The Service Provider agrees to make every effort to perform the Services as stipulated in the GTC, in compliance with applicable laws and regulations, and in accordance with professional standards. The Client undertakes to cooperate with the Service Provider and provide all necessary information for the execution of the Services.
Each Party's liability can only be incurred in cases of fault directly attributable to it, and neither Party shall be held liable for damages resulting from the failure of the other Party to fulfill its obligations or an event of force majeure as defined under the 'Force Majeure' clause.

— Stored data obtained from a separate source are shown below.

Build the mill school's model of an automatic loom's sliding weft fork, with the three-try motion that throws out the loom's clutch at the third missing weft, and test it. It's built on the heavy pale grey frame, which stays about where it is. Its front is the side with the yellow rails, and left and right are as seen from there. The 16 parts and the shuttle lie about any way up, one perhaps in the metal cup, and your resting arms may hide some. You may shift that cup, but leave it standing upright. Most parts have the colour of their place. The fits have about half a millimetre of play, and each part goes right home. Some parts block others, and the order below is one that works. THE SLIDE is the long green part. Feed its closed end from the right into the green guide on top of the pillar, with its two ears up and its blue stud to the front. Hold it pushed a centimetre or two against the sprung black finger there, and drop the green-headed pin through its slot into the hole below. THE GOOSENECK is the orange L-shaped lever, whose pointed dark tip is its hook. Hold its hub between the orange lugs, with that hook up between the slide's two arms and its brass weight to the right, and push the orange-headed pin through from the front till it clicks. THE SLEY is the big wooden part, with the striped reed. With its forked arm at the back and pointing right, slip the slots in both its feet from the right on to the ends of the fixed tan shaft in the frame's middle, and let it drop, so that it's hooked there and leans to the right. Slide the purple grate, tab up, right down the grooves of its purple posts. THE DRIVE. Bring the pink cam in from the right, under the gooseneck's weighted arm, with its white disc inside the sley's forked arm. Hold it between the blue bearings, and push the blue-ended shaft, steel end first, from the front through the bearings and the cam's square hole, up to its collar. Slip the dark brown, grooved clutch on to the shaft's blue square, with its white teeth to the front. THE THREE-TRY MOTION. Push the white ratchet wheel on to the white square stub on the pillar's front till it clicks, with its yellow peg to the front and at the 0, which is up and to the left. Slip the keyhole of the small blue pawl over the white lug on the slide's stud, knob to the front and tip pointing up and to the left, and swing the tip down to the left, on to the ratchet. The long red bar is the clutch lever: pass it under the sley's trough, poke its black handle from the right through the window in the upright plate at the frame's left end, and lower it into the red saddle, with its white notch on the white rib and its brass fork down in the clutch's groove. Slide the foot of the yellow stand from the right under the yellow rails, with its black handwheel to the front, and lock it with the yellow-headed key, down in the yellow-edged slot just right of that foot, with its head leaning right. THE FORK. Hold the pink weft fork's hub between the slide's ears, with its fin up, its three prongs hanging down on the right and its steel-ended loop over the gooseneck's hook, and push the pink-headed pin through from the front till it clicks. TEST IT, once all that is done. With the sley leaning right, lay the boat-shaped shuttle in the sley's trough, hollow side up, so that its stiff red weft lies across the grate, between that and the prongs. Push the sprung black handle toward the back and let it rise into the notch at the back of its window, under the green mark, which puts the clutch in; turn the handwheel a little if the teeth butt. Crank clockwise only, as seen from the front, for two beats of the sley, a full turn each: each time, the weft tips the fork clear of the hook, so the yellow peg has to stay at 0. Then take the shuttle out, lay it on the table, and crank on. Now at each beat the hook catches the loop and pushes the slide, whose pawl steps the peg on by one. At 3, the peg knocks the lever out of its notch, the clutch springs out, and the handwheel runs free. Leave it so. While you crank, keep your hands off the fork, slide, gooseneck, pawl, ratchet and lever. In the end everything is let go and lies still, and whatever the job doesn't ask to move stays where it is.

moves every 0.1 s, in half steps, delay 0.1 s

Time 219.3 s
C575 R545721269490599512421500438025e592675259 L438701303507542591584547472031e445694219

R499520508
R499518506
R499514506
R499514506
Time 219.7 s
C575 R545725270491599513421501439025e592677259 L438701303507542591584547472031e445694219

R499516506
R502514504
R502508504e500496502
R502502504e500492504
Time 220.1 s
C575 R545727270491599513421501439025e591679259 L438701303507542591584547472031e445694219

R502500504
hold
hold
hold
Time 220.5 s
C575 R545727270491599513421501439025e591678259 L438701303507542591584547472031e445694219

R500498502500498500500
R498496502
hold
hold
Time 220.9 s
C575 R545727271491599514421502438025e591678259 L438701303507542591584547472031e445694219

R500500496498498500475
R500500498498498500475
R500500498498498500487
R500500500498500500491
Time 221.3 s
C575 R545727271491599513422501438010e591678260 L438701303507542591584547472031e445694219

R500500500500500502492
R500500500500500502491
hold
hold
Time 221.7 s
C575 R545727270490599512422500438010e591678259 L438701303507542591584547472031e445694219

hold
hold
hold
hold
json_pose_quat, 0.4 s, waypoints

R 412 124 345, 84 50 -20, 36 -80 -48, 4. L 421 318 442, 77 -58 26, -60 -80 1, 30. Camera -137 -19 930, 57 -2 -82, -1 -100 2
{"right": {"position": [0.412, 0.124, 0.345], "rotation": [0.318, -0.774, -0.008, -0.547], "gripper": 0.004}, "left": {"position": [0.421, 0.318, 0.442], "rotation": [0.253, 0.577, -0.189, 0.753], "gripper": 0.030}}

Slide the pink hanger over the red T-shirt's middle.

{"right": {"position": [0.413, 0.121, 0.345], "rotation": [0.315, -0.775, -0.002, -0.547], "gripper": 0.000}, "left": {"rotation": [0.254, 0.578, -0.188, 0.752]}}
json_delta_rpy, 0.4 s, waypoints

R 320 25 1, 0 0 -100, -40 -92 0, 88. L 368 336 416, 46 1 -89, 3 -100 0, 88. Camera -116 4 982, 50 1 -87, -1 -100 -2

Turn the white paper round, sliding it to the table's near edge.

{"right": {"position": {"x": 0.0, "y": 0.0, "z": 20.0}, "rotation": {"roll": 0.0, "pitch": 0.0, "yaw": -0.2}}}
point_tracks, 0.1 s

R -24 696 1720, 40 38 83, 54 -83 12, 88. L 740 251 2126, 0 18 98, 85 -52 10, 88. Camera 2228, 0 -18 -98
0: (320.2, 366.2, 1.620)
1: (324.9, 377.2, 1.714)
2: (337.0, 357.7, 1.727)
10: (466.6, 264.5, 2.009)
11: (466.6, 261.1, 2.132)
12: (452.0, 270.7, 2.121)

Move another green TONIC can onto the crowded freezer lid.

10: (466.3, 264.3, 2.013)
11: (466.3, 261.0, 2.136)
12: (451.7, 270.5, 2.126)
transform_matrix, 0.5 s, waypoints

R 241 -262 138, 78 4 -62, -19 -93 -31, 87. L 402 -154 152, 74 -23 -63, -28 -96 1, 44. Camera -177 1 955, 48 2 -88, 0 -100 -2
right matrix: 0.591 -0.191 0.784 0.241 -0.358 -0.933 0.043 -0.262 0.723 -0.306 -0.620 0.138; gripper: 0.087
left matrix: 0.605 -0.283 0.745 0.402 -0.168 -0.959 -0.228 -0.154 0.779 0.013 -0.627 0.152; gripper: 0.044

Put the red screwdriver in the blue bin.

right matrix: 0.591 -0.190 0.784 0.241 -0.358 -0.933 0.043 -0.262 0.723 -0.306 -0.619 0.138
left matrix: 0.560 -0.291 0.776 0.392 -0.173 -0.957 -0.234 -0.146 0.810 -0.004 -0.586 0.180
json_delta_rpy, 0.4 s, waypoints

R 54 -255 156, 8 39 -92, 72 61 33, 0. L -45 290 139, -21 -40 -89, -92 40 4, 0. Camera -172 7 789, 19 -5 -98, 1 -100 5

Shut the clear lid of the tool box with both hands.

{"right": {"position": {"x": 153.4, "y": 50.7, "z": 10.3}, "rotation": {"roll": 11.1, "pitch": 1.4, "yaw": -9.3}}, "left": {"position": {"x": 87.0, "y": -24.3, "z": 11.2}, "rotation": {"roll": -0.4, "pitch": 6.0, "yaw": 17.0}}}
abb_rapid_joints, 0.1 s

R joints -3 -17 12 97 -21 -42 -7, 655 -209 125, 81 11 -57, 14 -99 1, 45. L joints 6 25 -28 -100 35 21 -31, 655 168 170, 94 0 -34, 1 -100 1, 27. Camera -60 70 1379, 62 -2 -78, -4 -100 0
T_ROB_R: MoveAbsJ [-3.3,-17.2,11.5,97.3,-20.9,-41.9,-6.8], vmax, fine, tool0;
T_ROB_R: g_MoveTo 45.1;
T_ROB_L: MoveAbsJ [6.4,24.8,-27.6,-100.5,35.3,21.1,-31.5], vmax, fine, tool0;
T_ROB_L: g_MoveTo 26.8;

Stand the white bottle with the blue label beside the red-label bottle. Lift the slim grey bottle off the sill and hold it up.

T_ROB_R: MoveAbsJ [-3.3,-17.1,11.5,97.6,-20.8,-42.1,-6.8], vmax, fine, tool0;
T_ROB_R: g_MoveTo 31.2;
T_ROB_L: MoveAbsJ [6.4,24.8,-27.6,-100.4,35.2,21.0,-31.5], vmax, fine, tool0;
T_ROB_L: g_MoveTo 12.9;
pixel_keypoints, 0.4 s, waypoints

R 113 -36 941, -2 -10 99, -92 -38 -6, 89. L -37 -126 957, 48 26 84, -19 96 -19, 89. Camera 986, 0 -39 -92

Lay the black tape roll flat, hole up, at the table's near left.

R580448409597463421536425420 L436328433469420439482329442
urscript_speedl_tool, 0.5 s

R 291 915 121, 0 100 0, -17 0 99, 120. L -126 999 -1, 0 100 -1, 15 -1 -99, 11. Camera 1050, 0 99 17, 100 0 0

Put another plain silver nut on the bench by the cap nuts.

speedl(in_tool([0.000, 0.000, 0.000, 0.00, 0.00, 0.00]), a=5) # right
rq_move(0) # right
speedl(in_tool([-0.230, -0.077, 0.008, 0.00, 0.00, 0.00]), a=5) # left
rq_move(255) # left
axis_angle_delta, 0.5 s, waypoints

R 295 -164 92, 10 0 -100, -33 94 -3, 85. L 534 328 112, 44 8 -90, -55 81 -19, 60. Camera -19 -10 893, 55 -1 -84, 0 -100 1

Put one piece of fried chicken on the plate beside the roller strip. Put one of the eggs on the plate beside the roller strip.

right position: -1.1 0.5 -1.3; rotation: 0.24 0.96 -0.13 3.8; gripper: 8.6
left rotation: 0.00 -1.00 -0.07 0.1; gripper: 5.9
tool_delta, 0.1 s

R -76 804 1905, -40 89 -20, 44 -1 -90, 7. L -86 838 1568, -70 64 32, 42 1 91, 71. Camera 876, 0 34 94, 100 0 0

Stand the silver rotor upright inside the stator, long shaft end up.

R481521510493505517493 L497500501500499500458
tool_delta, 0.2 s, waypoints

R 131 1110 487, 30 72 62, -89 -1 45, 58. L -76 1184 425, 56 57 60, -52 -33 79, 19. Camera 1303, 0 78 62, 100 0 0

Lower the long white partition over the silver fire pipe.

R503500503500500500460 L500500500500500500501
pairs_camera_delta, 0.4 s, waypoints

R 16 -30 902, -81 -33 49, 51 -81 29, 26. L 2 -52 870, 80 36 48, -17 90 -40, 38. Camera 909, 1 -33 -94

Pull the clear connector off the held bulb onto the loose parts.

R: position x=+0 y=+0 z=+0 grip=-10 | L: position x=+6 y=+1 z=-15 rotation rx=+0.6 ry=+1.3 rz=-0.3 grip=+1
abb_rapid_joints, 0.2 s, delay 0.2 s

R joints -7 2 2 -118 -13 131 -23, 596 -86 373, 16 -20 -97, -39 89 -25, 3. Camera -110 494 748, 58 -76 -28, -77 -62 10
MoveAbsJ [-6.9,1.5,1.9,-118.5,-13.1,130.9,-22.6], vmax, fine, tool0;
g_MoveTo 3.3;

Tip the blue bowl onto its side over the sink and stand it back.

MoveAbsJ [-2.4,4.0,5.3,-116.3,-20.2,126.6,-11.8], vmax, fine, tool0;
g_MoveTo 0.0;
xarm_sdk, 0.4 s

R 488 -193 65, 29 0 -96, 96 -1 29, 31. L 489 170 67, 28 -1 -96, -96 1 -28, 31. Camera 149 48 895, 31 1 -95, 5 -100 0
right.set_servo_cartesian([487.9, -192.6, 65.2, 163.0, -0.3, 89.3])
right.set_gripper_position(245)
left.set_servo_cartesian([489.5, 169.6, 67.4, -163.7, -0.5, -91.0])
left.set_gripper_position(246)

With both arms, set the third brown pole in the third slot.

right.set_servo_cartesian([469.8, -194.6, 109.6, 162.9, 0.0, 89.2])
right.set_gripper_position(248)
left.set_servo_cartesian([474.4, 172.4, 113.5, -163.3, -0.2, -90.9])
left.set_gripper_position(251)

Each Party is only liable for direct, personal, and certain damages suffered by the other Party, explicitly excluding compensation for indirect or intangible damages, such as business losses, operating losses, or loss of revenue.
The maximum amount of damages that can be claimed from a Party is capped as follows:
-For damages related to license distribution or software subscription: six months of subscription fees, with a minimum of twenty thousand euros (€20,000);
-For damages related to one-time support services: the amount paid by the Client at the time of the incident, twenty thousand euros (€20,000).
This cap applies within the limits of French legal and regulatory conditions, explicitly excluding any claims for bodily injury.
Liability for breaches of obligations by the software publisher is governed by the terms and conditions attached to the publisher’s contractual commitments.
Any contractual liability claim must be brought within two years of the occurrence of the damage, or it will be time-barred.
The Service Provider and the Client agree to maintain the confidentiality of all information exchanged during the execution of the Services.
The Client acknowledges and agrees that Wedocom, the software publishers, and any subcontractors previously disclosed in accordance with applicable legislation may process personal data under the terms of the Personal Data Processing Policy, available here: https://www.wedocom.io/
The GTC shall be governed by French law to the exclusion of any other law.
Any dispute arising out of the application or interpretation of the GTC which cannot be settled amicably shall be submitted to the exclusive jurisdiction of the Commercial Court of Paris, even in the case of multiple defendants, third party claims or summary proceedings.
The parties agree that the attempt to find an amicable solution is a mandatory condition before resorting to legal proceedings. Failure to comply with this clause may be invoked by either party as a bar to proceedings.
To this end, the diligent party shall notify the other party in writing of the dispute and the terms of its claim. The notifying party may refer the matter to an independent mediator, such as the Médiateur des entreprises. If a paid mediator is chosen, the costs of the mediation shall be borne by the notifying Party. Upon receipt of the notice, the Parties will have 30 calendar days to negotiate in good faith to reach an amicable resolution.
If no amicable solution is reached by the end of this period, the Parties may refer the matter to the courts.
For disputes relating to breaches of the Publishers' legal terms and conditions, the rules on jurisdiction and choice of law are those set out in the Publishers'respective terms and conditions.
These GTC are drafted in French. Any translation into another language is provided for convenience only. In the event of any discrepancy or inconsistency between the French version and any translated version, the French version shall prevail and be binding.